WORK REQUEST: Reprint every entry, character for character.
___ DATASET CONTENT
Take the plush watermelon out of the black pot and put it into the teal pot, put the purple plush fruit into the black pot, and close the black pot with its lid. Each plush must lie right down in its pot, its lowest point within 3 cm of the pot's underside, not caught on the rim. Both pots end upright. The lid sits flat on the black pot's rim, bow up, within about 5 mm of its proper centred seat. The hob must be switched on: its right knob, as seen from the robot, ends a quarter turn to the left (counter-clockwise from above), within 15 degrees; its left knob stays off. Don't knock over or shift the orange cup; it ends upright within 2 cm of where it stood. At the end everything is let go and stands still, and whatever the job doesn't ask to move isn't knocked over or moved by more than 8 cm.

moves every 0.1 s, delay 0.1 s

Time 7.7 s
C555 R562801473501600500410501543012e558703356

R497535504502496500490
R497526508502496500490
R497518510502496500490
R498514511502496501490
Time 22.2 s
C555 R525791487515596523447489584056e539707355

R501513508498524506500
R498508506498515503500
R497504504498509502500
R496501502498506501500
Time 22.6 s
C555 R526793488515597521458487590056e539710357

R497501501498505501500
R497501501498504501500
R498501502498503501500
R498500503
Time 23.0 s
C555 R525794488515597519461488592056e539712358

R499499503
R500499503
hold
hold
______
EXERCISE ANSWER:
Take the plush watermelon out of the black pot and put it into the teal pot, put the purple plush fruit into the black pot, and close the black pot with its lid. Each plush must lie right down in its pot, its lowest point within 3 cm of the pot's underside, not caught on the rim. Both pots end upright. The lid sits flat on the black pot's rim, bow up, within about 5 mm of its proper centred seat. The hob must be switched on: its right knob, as seen from the robot, ends a quarter turn to the left (counter-clockwise from above), within 15 degrees; its left knob stays off. Don't knock over or shift the orange cup; it ends upright within 2 cm of where it stood. At the end everything is let go and stands still, and whatever the job doesn't ask to move isn't knocked over or moved by more than 8 cm.

moves every 0.1 s, delay 0.1 s

Time 7.7 s
C555 R562801473501600500410501543012e558703356

R497535504502496500490
R497526508502496500490
R497518510502496500490
R498514511502496501490
Time 22.2 s
C555 R525791487515596523447489584056e539707355

R501513508498524506500
R498508506498515503500
R497504504498509502500
R496501502498506501500
Time 22.6 s
C555 R526793488515597521458487590056e539710357

R497501501498505501500
R497501501498504501500
R498501502498503501500
R498500503
Time 23.0 s
C555 R525794488515597519461488592056e539712358

R499499503
R500499503
hold
hold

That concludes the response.